TinyMUX has local.cpp (inspired by Penn's local.c), which gives you hooks for startup, shutdown, connect/disconnect, object creation/destruction, and database dump events. You can add hardcoded commands and functions there too.

For a repeating timer specifically, TinyMUX uses its internal task scheduler.

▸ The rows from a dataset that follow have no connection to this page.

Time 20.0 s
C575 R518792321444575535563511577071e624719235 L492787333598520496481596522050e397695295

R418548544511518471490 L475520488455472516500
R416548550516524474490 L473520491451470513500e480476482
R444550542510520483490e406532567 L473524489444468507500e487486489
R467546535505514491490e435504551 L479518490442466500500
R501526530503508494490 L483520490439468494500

In local_startup(), you'd register a recurring task like this:

static void my_local_timer(void *pUnused, int iUnused)
{
    UNUSED_PARAMETER(pUnused);
    UNUSED_PARAMETER(iUnused);

    // Your periodic work here.

    // Re-schedule ourselves.
    CLinearTimeAbsolute ltaNow;
    ltaNow.GetUTC();
    CLinearTimeDelta ltd;
    ltd.SetSeconds(1);  // Run again in 1 second.
    scheduler.DeferTask(ltaNow + ltd, PRIORITY_OBJECT,
        my_local_timer, 0, 0);
}

void local_startup(void)
{
    // ... existing function/command registration ...

    // Start the timer.
    CLinearTimeAbsolute ltaNow;
    ltaNow.GetUTC();
    CLinearTimeDelta ltd;
    ltd.SetSeconds(1);
    scheduler.DeferTask(ltaNow + ltd, PRIORITY_OBJECT,
        my_local_timer, 0, 0);
}

This is the same pattern used internally for database checkpoints, idle checks, @daily, and keepalives — see timer.cpp for examples. The task re-schedules itself at the end of each invocation.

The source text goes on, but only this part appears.